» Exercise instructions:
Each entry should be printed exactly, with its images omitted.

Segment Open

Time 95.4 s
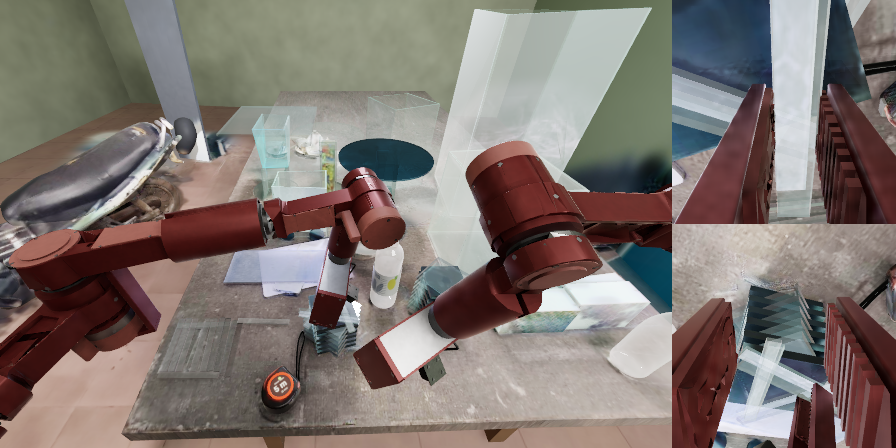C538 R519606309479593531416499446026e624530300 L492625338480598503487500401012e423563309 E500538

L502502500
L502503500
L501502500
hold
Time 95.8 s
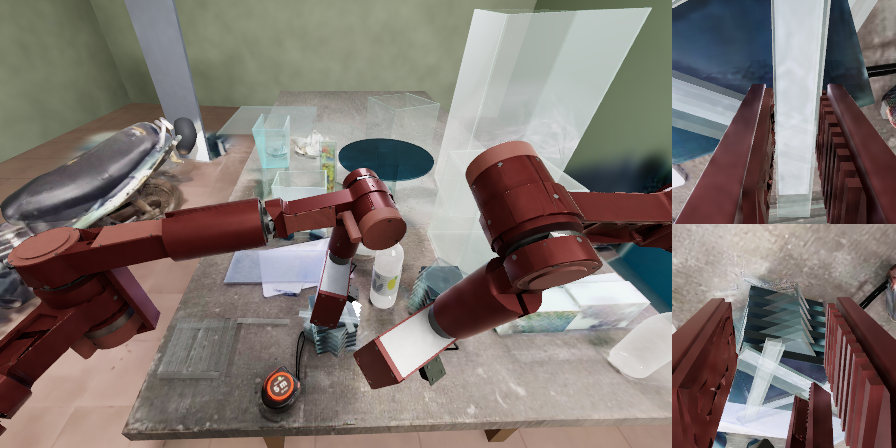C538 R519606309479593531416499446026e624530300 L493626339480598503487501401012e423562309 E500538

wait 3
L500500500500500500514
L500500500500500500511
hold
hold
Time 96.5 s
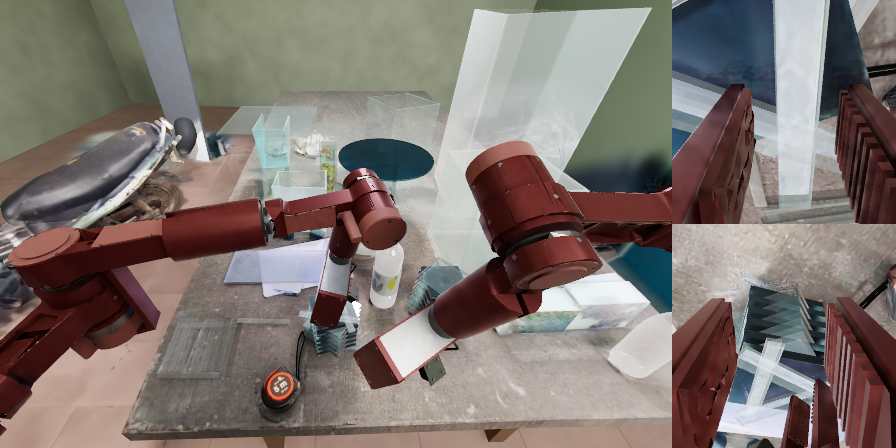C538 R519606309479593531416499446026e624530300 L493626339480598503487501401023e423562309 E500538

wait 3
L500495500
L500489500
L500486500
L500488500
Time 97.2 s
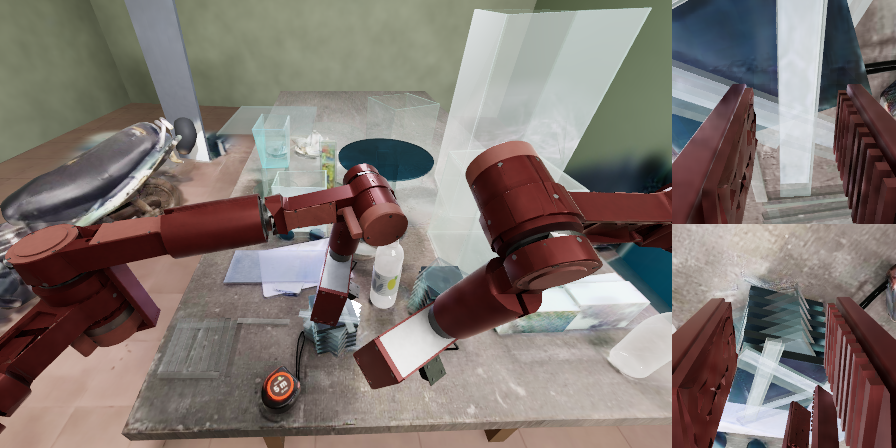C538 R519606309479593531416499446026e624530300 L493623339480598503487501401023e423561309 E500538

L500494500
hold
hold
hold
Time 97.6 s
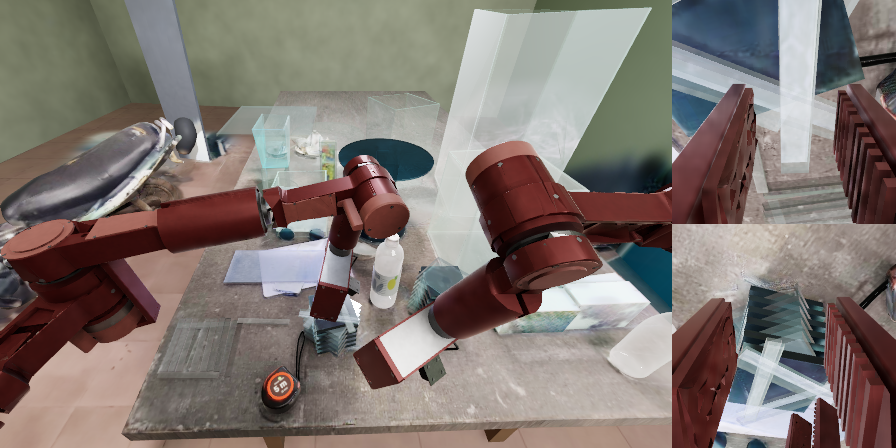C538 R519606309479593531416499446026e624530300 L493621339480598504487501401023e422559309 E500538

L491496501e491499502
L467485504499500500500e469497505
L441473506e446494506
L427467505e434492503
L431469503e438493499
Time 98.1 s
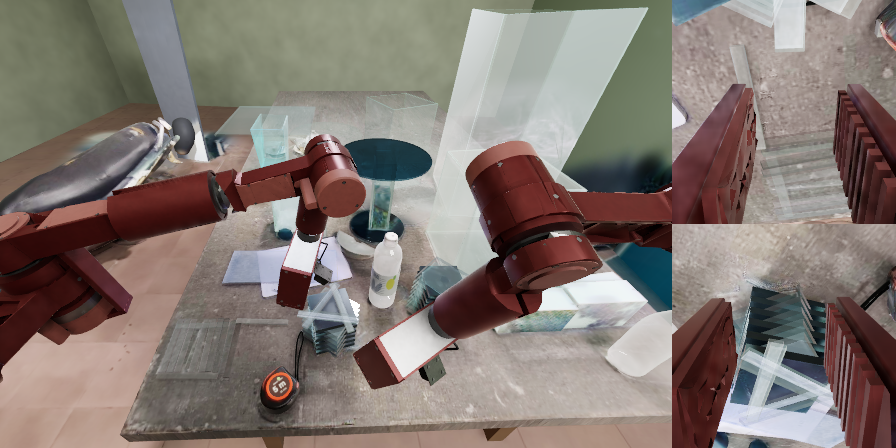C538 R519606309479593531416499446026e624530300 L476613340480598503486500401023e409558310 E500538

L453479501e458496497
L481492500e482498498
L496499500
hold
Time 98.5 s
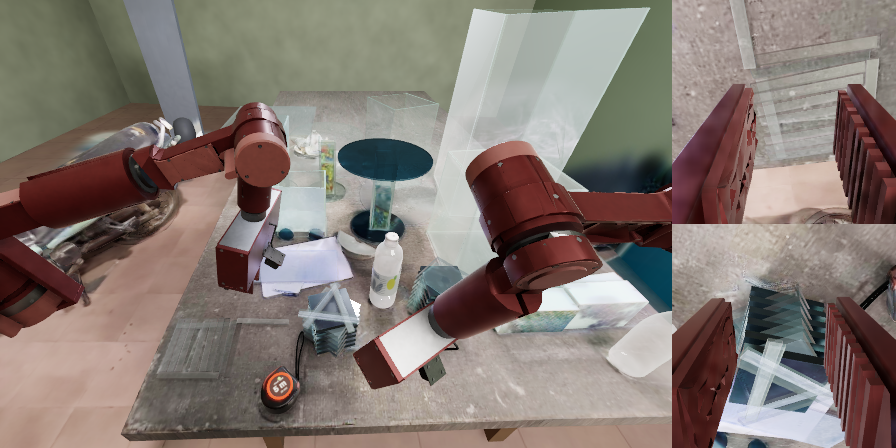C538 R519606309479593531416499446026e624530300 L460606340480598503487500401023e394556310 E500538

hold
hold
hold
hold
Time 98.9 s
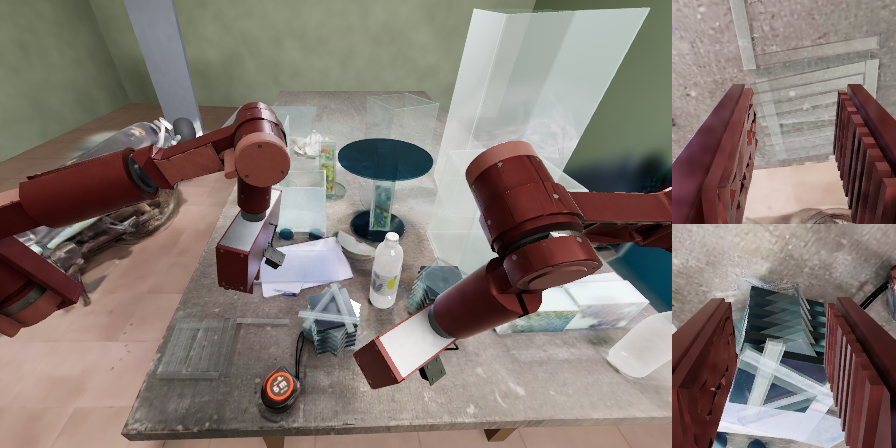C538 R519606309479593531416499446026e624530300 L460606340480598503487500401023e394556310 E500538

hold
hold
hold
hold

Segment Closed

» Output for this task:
Time 95.4 s
C538 R519606309479593531416499446026e624530300 L492625338480598503487500401012e423563309 E500538

L502502500
L502503500
L501502500
hold
Time 95.8 s
C538 R519606309479593531416499446026e624530300 L493626339480598503487501401012e423562309 E500538

wait 3
L500500500500500500514
L500500500500500500511
hold
hold
Time 96.5 s
C538 R519606309479593531416499446026e624530300 L493626339480598503487501401023e423562309 E500538

wait 3
L500495500
L500489500
L500486500
L500488500
Time 97.2 s
C538 R519606309479593531416499446026e624530300 L493623339480598503487501401023e423561309 E500538

L500494500
hold
hold
hold
Time 97.6 s
C538 R519606309479593531416499446026e624530300 L493621339480598504487501401023e422559309 E500538

L491496501e491499502
L467485504499500500500e469497505
L441473506e446494506
L427467505e434492503
L431469503e438493499
Time 98.1 s
C538 R519606309479593531416499446026e624530300 L476613340480598503486500401023e409558310 E500538

L453479501e458496497
L481492500e482498498
L496499500
hold
Time 98.5 s
C538 R519606309479593531416499446026e624530300 L460606340480598503487500401023e394556310 E500538

hold
hold
hold
hold
Time 98.9 s
C538 R519606309479593531416499446026e624530300 L460606340480598503487500401023e394556310 E500538

hold
hold
hold
hold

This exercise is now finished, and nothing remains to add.